Department of Ophthalmology, Centro Hospitalar de Vila Nova de Gaia/Espinho.

Methods

Observational cohort of 79 eyes of 79 PEX patients subjected to cataract surgery at our care centre. Patients underwent a complete ophthalmological evaluation prior to surgery, and the presence of exfoliative material, as well as other ocular comorbidities (such as glaucoma), were recorded. All underwent biometric evaluation (IOL Master 700, Zeiss) and data regarding anterior chamber depth (ACD), axial length (AL), lens thickness (LT), central corneal thickness (CCT), white-to-white (WTW), as well as keratometric values, were recorded. Intraoperative evaluation comprised the measurement of dilated pupil size and the description of observed complications. Collected data was compared with a 1:2 age and gender matched control group.

Results

Mean age of PEX patients was 76 years; 58% were female.
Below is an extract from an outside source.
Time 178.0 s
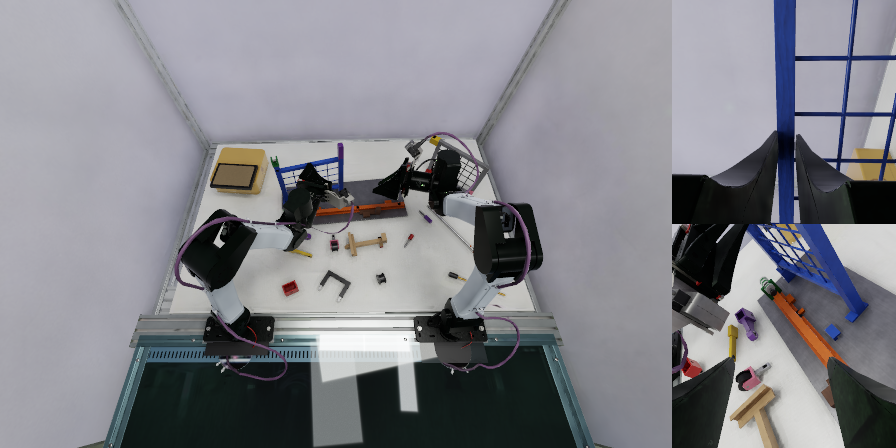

Mean AL (23 mm), keratometry (45 D), CCT (541 µm) and WTW (12 mm) were similar between the 2 groups; LT was higher in PEX (4,76 vs 4,64, p=0,04). Mean ACD (3,03) and percentage of patients with shallow (<2,5mm) chambers were comparable among the PEX/control groups (11,4 vs 8,2%, p=0,63). PEX had a higher proportion of patients with abnormal pupillary dilation (28 vs 2%, p<0,001). There was a significantly higher (22 vs 4%) proportion of PEX patients with intraoperative complications (p<0,001, odds ratio 5,9 [2,3-15,6]). Logistic regression analysis showed that pupil size and biometric parameters were not associated with an increased risk of complications, after controlling for PEX.  

Conclusions

Our report shows that there is not a relevant change in biometric features associated with PEX, and that neither the parameters' variability nor dilated pupil size seem to significantly impact the surgical outcome. A much higher rate of complications occurred in PEX patients when comparing with controls. In line with current evidence, we postulate that other surgical aspects, such as zonular instability, may be of significant higher value to the assistant surgeon in predicting intraoperative complications, rather than pure biometric readings.